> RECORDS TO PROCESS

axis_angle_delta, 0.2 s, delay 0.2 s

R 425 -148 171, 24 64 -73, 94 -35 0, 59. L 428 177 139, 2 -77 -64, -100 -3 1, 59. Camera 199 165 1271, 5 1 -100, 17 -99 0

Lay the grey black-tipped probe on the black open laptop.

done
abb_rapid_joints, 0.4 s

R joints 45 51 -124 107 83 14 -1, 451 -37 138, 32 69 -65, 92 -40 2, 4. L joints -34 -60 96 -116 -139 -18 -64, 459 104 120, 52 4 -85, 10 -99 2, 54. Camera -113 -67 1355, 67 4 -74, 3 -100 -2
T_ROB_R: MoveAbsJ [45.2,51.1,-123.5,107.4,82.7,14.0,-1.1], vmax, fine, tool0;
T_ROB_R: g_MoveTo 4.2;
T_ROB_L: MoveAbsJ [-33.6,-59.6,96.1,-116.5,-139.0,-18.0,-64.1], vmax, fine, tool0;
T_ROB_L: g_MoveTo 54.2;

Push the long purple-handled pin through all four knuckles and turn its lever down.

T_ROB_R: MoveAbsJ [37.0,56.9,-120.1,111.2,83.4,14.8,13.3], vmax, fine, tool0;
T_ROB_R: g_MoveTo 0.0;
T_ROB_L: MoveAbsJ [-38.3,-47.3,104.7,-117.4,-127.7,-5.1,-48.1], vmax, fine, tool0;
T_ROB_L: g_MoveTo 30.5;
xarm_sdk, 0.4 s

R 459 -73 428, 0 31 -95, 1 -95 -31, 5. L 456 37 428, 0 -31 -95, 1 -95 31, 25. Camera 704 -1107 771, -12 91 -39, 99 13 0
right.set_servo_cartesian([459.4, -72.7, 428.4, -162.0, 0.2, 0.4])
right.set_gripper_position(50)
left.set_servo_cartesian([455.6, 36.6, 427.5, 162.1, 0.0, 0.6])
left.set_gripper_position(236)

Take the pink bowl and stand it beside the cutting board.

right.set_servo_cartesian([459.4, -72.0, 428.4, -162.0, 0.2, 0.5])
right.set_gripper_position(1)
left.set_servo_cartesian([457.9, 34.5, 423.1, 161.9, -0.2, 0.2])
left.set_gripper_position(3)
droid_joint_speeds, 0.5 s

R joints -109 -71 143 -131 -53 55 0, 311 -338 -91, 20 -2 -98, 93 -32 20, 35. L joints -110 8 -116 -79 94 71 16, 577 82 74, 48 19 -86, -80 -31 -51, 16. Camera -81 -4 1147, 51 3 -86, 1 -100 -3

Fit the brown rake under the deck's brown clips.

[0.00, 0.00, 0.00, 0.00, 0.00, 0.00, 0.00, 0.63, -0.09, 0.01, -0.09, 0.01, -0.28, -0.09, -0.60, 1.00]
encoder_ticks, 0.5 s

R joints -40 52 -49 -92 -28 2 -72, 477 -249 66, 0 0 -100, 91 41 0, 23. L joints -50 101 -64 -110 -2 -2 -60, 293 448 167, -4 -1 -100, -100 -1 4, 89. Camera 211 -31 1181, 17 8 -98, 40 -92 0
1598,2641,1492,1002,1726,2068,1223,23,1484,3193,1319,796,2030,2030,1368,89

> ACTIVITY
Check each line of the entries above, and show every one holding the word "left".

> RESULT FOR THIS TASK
left.set_servo_cartesian([455.6, 36.6, 427.5, 162.1, 0.0, 0.6])
left.set_gripper_position(236)
left.set_servo_cartesian([457.9, 34.5, 423.1, 161.9, -0.2, 0.2])
left.set_gripper_position(3)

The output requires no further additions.